Wer am Donnerstag Claudio Abbados Beethoven-Klang vom Wochenende noch im Ohr hatte, ja, weiterhin von dieser «Eroica»-Schwärmerei nicht genug hätte kriegen können, der hätte im fast ausverkauften KKL lauthals protestieren müssen. Abbado-Zögling Daniel Harding (*1975) nämlich wagte eine Beethoven-Revolution: Er knallte mit dem Mahler Chamber Orchestra (dem Stamm von Abbados Festspielorchester!) Beethovens 5. Sinfonie ins Haus, als gäbe es kein Morgen mehr. Doch einmal mehr täuschend: die Tempi.

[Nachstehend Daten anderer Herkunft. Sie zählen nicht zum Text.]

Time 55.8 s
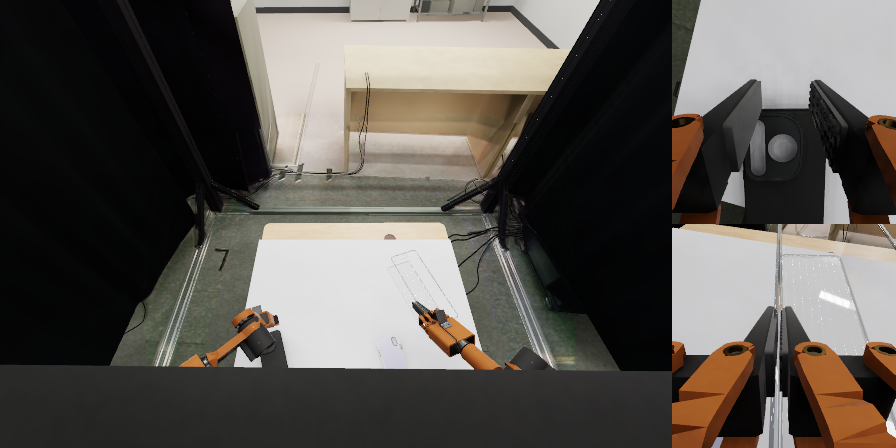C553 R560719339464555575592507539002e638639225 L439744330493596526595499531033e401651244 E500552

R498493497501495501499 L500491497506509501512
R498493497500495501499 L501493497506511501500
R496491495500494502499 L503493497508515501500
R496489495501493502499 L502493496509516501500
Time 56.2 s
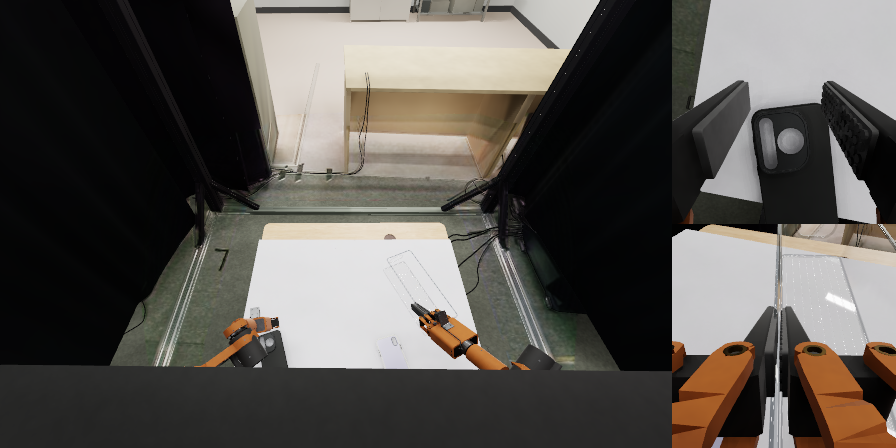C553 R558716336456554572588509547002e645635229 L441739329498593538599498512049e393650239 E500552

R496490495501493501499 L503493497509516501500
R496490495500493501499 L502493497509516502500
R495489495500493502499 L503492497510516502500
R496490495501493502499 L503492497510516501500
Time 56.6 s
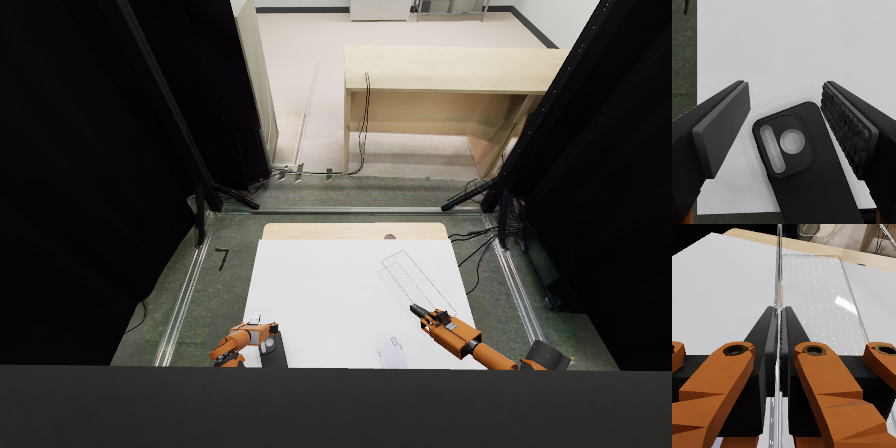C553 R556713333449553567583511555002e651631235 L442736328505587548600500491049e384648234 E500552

Weder war Abbado besonders langsam, noch war Harding überschnell. Aber bei Harding gab es kaum Es-Dur-Licht, keine zwischenzeitliche Erhabenheit im «Andante», kein genüssliches Auskosten des C-Dur-Jubels im Finale. Nein, da herrschte durch vier Sätze hindurch die gepeitschte Wucht. Harding offenbarte, wie Beethoven mit der Fünften die Guillotine über den Kopf des 18. Jahrhunderts hinuntersausen liess. Willkür? Viel eher ein famoses Experiment, wie es an einem Festival, das sich «Revolution» auf die Fahne geschrieben hat, möglich sein muss. So wird aus der Aneinanderreihung der Sinfoniekonzerte ein packendes Memory.

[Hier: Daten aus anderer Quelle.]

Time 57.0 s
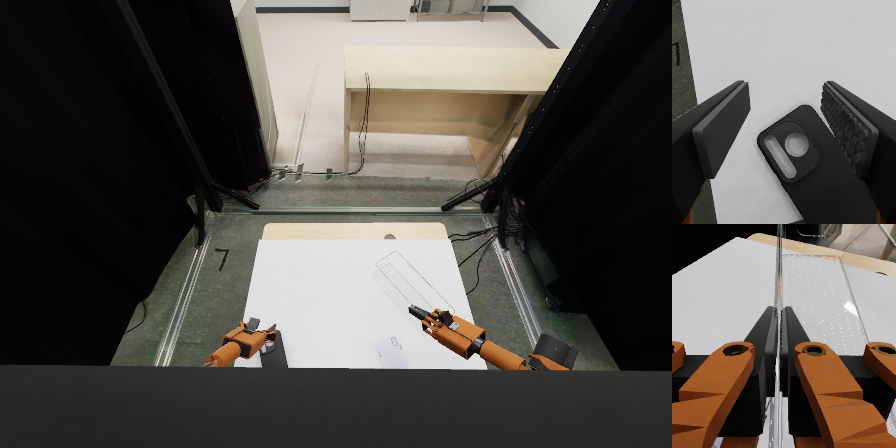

Zwar schon am Dienstag gehört, aber immer noch wach im Ohr ist uns das Solorezital von Artiste Etoile Mitsuko Uchida. Die 64-Jährige zeigte in Werken von Bach, Schönberg und Schumann, welche Gefühlsenthusiastin sie geworden ist. Die lyrische Intensität war hinreissend, ihr Ausdrucksempfinden beeindruckend. Drei weitere Abende gehören zu ihrer bis 7. 9. dauernden Residenz: Sie wird sich als Liedbegleiterin, Kammermusikerin und mit grossem Sinfonieorchester zeigen. Wer da nicht dran bleibt, ist selber schuld.